= Lina Scott Gatty =

British politician (1873–1964)

Lina Scott Gatty

Lina Mary Scott Gatty OBE (24 February 1873 – 15 April 1964), was a British Liberal Party politician. She was born Lina Mary Hart Dyke, and died as Lina Mary Crivellari. She was awarded the Order of Queen Elisabeth of Belgium. She was awarded an OBE in 1918 for her work as honorary secretary of the Huntingdonshire County Association of Voluntary Workers.

==Background==
She was the eldest daughter of Rt Hon. Sir William Hart Dyke, and Emily Caroline Montagu. She was the niece of Edward Montagu, 8th Earl of Sandwich. In 1902 she married Alexander John Scott Scott-Gatty. In 1903 they had a son Edward Comyn Scott-Gatty. They divorced in 1926. In 1931 she married Antonio Crivellari.

==Politics==
In 1920 she was a member of the English Speaking Union.
She was a leading Conservative in Huntingdonshire before joining the Liberal party. She was a Member of Huntingdonshire County Council. She served on Hospital Boards and School Managers' Committees. She was selected as Liberal candidate for the Huntingdonshire Division at the 1922 General Election. This was her home constituency and one that had been represented by her Uncle, Lord Sandwich. It was a safe Unionist seat. Any hopes she might have entertained of winning were dashed when a Labour candidate entered the contest to split the ant-Unionist vote.

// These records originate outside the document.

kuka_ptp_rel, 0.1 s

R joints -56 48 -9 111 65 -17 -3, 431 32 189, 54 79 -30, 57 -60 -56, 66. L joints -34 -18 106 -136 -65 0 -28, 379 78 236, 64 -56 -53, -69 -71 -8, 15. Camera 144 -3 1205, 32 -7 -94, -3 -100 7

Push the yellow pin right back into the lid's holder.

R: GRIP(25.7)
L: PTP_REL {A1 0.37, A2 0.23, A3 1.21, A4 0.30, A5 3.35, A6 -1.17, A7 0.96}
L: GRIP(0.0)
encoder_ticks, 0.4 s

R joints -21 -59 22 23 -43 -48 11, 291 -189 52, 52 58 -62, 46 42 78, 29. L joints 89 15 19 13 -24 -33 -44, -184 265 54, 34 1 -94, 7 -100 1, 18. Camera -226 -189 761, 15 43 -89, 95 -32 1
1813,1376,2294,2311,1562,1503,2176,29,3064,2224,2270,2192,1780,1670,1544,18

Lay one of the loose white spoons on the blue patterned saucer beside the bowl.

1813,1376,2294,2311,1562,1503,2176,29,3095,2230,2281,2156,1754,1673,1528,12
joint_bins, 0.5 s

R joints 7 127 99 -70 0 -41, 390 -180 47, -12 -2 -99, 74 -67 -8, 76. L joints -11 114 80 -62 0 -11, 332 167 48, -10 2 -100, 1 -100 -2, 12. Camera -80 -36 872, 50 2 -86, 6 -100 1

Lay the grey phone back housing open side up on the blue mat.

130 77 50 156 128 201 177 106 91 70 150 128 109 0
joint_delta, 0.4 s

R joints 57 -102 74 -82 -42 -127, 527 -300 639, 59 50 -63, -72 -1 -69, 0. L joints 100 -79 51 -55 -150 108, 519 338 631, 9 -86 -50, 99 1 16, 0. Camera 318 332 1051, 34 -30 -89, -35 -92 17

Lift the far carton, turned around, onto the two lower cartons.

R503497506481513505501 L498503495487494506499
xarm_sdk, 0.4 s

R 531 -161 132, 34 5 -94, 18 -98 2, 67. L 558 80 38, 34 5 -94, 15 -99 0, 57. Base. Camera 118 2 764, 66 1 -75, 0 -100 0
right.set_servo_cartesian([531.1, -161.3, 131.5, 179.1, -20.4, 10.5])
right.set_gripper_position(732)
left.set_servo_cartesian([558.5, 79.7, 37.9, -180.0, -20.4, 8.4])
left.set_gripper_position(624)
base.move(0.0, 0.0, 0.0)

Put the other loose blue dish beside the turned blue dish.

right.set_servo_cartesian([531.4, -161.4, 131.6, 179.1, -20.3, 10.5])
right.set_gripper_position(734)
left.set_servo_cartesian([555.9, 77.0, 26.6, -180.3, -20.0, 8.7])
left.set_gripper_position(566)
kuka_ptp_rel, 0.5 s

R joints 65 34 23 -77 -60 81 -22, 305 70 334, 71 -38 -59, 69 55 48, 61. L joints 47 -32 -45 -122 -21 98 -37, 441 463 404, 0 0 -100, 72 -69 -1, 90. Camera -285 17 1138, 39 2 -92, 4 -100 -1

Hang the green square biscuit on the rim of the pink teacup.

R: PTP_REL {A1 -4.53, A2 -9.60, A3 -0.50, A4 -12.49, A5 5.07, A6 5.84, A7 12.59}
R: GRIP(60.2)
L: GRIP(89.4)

General Election 1922: Huntingdonshire Electorate
| Party |  | Candidate | Votes | % | ±% |
|---|---|---|---|---|---|
|  | Conservative | Charles Murchison | 10,079 | 50.7 | −11.9 |
|  | Liberal | Lina Scott Gatty | 5,123 | 25.7 | −11.7 |
|  | Labour | Dermot Johnston Freyer | 4,697 | 23.6 | N/A |
| Majority |  |  | 4,956 | 25.0 |  |
| Turnout |  |  | 19,899 | 70.7 | +7.9 |
|  | Conservative hold |  | Swing | −0.1 |  |

She did not stand for parliament again but remained active in the Liberal party. She worked closely with Leonard Costello who succeeded her as Liberal candidate, winning the seat when Labour withdrew in 1923. In 1924 she was elected to the Council of the Women's National Liberal Federation. In 1926 she was Treasurer of the Eastern Counties Liberal Federation.